Farmaceutische vorm en inhoud
30, 50, 100, 150, 200, 250 of 500 tabletten in een PP-flacon met een PE-deksel 10 tabletten in een PVC-Al blister. De blisters worden verpakt in een kartonnen omdoos. Iedere verpakking bevat 1 of meer blisters. De tabletten worden verpakt in meervouden van 10.
Geneesmiddelengroep
Isosorbidemononitraat behoort tot de groep van middelen die bloedvaten verwijden. Isosorbidemononitraat vermindert de verschijnselen van hartkramp (angina pectoris) doordat het zuurstofgebruik van het hart verminderd wordt. Tijdens de onderhoudsbehandeling met isosorbidemononitraat kan een verlies van werkzaamheid (tolerantie) optreden.

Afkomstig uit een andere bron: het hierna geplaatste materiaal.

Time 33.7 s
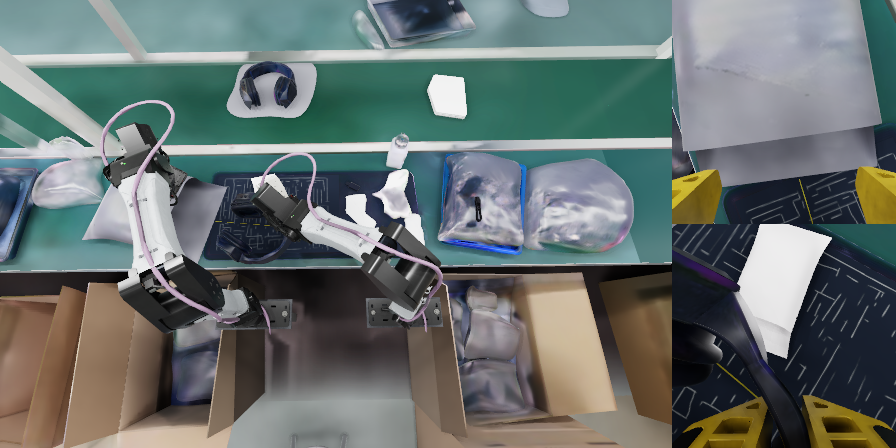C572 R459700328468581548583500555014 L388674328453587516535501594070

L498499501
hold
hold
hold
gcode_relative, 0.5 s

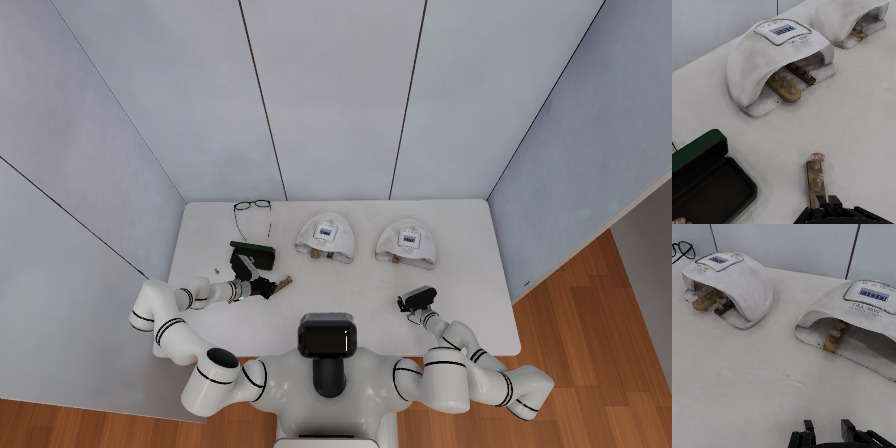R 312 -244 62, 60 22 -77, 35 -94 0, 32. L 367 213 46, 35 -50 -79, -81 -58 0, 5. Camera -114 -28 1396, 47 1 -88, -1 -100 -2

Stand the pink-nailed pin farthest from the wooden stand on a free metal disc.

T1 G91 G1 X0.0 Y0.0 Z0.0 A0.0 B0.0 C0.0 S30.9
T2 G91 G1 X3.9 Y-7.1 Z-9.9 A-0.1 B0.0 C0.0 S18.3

Toepassing van het geneesmiddel
Isosorbidemononitraat wordt gebruikt:
- ter voorkoming van hartkramp (angina pectoris)
- als onderhoudsbehandeling bij hartkramp (angina pectoris)
Dosering
Als uw arts niet anders voorschrijft is het gebruik als volgt:
Begindosering:
één tablet van 20 mg per dag (= 24 uur)
Onderhoudsdosering:
na enkele dagen kan de dosering verhoogd worden tot 3 tabletten à 20 mg.

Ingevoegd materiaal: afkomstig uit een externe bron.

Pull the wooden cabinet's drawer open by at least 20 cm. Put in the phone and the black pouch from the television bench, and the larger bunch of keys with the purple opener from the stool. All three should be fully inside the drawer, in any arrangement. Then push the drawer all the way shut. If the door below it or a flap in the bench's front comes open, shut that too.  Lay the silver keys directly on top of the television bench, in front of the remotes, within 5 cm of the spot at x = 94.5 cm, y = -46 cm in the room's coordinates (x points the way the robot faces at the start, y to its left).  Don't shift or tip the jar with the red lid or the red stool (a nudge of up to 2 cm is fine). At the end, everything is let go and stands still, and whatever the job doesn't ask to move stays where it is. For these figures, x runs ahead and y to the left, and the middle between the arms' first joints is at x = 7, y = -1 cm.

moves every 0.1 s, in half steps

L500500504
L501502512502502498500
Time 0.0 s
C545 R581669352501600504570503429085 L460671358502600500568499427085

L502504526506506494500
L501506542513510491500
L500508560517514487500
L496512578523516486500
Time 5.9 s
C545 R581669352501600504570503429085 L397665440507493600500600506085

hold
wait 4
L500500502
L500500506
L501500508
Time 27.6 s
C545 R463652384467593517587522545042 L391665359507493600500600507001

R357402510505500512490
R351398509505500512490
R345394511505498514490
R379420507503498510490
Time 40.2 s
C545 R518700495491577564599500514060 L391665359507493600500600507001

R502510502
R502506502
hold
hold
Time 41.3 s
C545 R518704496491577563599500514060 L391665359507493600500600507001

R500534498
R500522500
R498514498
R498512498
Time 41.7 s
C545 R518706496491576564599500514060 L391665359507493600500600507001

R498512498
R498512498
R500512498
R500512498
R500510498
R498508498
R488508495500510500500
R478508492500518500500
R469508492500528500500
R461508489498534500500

De dosering dient verdeeld te worden over 2 of 3 tijdstippen. Bij onvoldoende effect kan de dosering verhoogd worden tot 3 maal daags 40 mg (2 tabletten à 20 mg). De laagste nog werkzame dosering verdient de voorkeur.
Wijze van innemen
De tabletten kunnen het beste met een ruime hoeveelheid water na de maaltijd worden ingenomen. De laatste tablet van de dag kan het beste tijdens de avondmaaltijd ingenomen worden.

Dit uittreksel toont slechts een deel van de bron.